Mobyland
- Type: Private limited company
- Industry: Telecommunications
- Founded: 2006
- Successor: Aero 2
- Headquarters: Warsaw, Poland
- Area served: Poland
- Key people: Andrzej Chajec (Board President); Adam Kuriański (Board Member);
- Services: Telecommunications
- Website: Mobyland.com

= Mobyland =

Polish mobile phone network operator

Mobyland is a Polish mobile phone network operator. Company objective is to develop a wireless telecommunications network based on the newest fourth generation technologies (3GPP Long Term Evolution). The construction of an independent network is possible thanks to radio frequency reservations held by company. In November 2007 company won a tender organized by the President of the Polish Electronic Communications Office and obtained frequency reservations in the 1800 MHz band Since July 2009 Mobyland is owned by Aero2 Sp. z o.o. At the end of August 2009 the company launched its commercial services.

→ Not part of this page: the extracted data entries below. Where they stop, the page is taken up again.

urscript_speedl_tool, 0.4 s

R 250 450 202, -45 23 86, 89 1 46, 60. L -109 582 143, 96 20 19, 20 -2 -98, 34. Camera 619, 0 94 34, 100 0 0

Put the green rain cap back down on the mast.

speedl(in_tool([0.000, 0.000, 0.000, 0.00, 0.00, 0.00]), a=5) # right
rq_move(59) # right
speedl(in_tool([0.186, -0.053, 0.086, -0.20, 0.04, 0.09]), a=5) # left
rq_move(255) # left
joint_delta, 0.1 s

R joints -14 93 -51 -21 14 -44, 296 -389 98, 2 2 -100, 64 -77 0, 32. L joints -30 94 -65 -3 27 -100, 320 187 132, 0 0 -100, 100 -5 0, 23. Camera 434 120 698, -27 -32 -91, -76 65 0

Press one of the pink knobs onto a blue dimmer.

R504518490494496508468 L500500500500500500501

On September 7, 2010, Mobyland in cooperation with CenterNet have announced that they have launched a first commercial LTE network using 20 MHz of spectrum on the 1800 MHz band.

On November 16, Mobyland showed first commercial LTE modem 1800 MHz working in network being built by company. The modem currently operates in the 10 MHz band and is software upgradeable to operate in the 20 MHz band as well, and allows for download speeds of up to 73 Mbit/s and uploads of 25 Mbit/s.